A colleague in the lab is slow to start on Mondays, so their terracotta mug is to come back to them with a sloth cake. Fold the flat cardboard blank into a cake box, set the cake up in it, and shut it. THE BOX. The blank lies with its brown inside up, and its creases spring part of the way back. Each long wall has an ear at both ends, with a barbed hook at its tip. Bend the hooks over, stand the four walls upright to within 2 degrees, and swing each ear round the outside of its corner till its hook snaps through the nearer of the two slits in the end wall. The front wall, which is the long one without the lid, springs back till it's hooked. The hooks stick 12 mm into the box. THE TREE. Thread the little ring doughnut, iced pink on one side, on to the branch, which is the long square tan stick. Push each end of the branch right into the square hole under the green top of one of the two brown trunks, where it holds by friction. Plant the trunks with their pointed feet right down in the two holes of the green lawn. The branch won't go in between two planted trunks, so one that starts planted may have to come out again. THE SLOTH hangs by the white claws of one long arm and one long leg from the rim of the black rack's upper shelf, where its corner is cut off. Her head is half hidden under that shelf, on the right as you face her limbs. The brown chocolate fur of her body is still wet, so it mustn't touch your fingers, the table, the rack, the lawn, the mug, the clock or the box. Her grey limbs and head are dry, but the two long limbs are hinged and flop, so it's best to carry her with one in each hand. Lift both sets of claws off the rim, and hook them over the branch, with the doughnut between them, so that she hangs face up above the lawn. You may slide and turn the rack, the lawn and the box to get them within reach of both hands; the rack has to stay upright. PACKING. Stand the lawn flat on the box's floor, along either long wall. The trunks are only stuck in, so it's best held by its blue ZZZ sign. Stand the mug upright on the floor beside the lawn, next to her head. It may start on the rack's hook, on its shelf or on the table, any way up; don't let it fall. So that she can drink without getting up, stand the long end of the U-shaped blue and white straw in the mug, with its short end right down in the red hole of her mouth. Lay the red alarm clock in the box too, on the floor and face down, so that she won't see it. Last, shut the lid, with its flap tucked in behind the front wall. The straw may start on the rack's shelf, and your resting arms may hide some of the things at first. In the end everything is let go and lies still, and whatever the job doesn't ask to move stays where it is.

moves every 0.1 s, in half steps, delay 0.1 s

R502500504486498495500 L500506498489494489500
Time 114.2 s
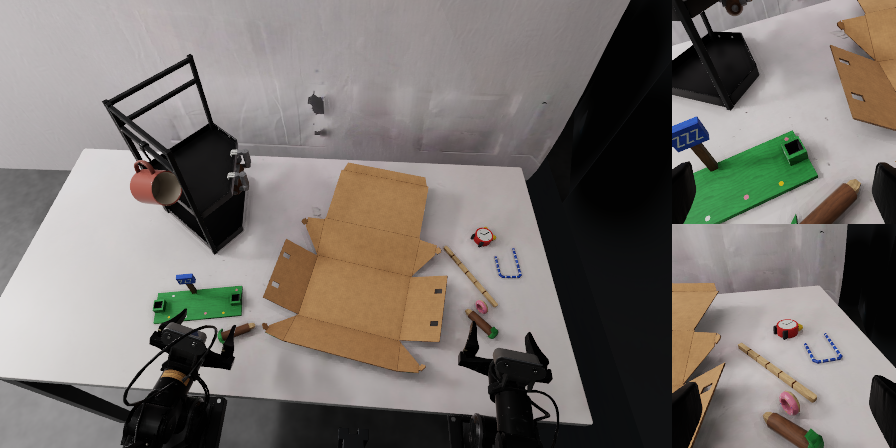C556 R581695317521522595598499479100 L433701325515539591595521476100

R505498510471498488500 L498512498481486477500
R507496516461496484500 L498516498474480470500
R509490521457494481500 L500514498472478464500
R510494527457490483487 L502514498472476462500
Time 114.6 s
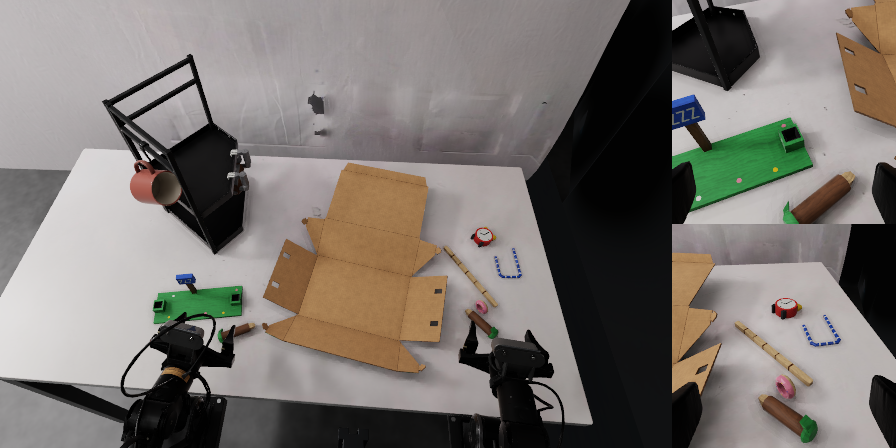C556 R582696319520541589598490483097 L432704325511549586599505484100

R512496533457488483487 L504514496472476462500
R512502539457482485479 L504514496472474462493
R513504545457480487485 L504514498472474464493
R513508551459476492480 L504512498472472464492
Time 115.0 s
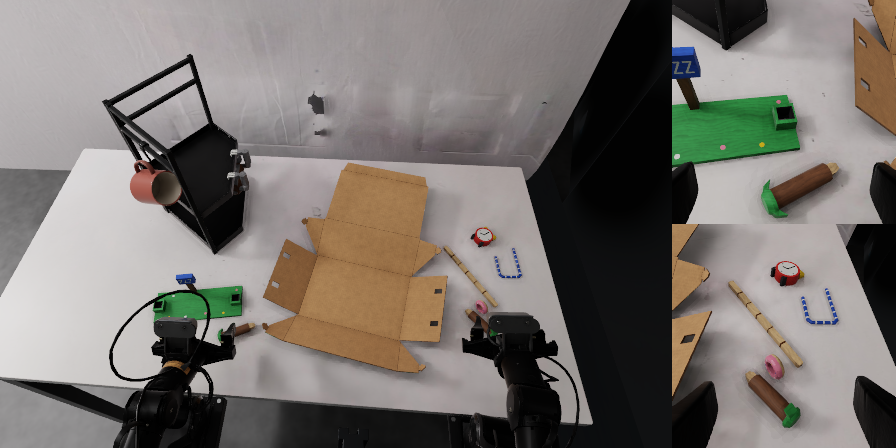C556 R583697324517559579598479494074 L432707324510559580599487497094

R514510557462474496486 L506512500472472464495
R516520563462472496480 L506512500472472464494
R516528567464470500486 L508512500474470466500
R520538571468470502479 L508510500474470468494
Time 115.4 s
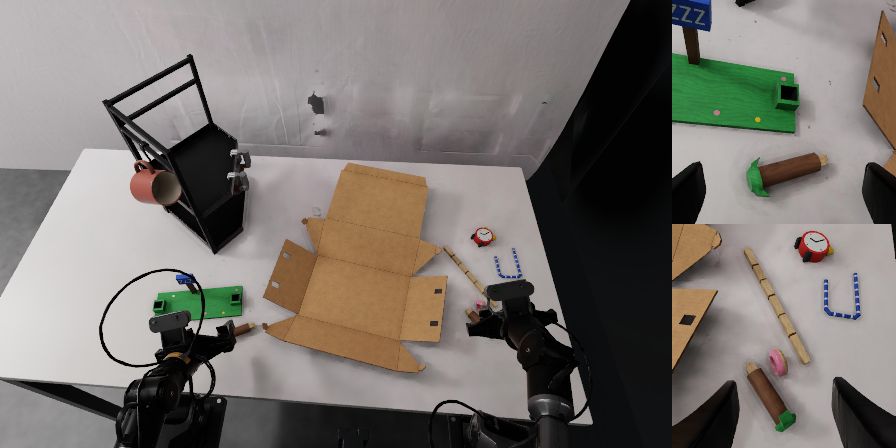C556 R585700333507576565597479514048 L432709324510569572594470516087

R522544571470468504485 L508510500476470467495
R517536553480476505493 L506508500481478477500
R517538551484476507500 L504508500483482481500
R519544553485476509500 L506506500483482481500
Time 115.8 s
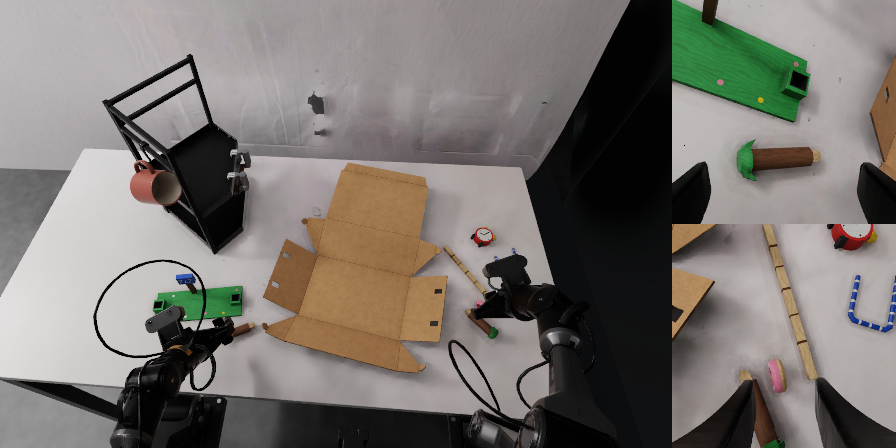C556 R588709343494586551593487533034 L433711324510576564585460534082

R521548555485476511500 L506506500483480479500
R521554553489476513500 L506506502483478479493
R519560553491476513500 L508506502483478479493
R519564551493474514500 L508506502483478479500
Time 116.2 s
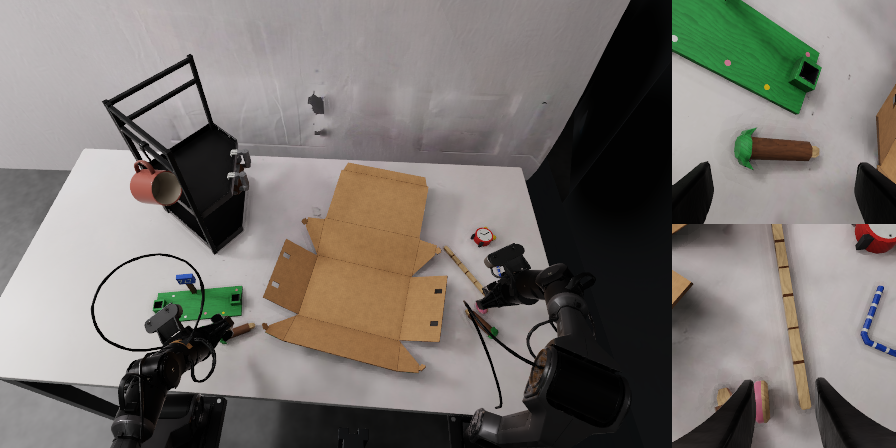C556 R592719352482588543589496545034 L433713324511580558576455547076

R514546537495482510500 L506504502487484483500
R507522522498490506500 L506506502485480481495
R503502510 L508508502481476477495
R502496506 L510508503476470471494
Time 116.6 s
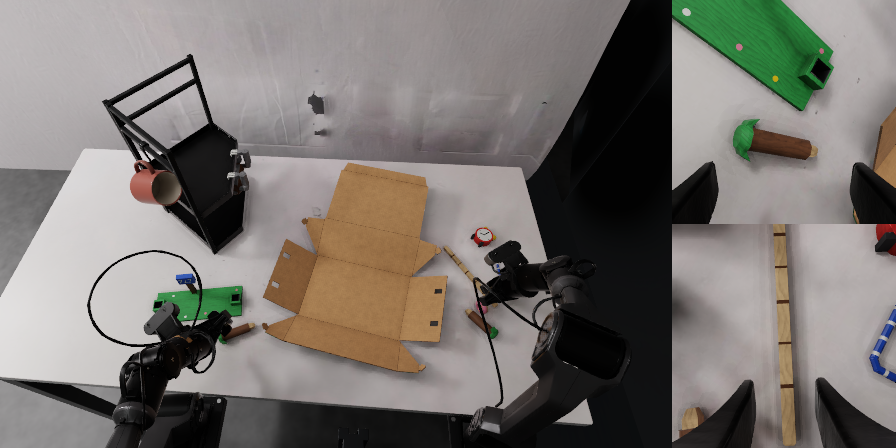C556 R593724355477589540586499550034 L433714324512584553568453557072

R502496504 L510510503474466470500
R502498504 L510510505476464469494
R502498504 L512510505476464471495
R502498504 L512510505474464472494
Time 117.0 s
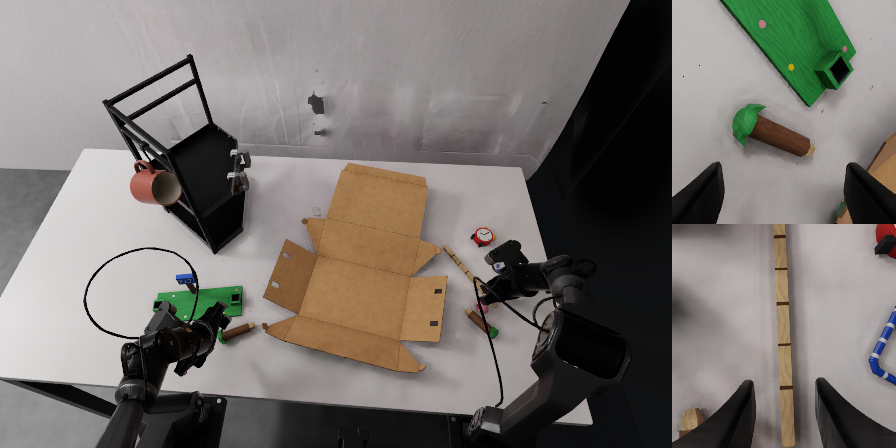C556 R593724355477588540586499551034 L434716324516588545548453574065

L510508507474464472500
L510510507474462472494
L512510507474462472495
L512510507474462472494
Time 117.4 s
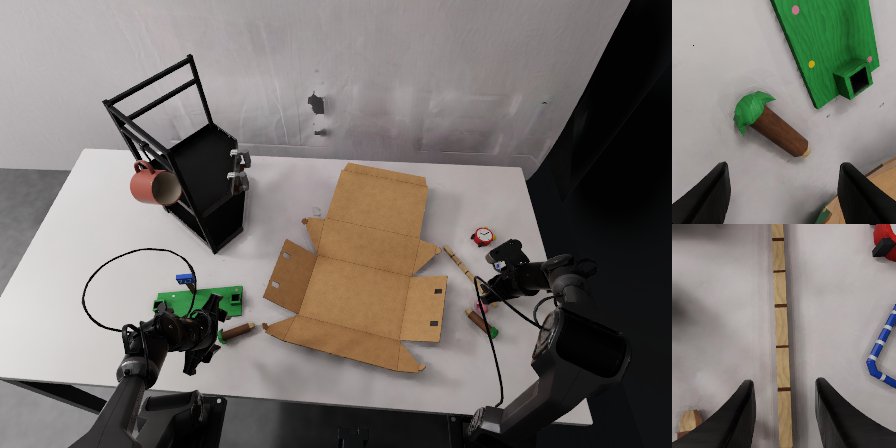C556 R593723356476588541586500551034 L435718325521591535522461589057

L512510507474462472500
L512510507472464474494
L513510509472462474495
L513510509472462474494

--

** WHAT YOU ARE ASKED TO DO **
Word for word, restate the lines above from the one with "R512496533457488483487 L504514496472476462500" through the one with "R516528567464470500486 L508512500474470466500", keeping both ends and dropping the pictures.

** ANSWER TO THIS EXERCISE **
R512496533457488483487 L504514496472476462500
R512502539457482485479 L504514496472474462493
R513504545457480487485 L504514498472474464493
R513508551459476492480 L504512498472472464492
Time 115.0 s
C556 R583697324517559579598479494074 L432707324510559580599487497094

R514510557462474496486 L506512500472472464495
R516520563462472496480 L506512500472472464494
R516528567464470500486 L508512500474470466500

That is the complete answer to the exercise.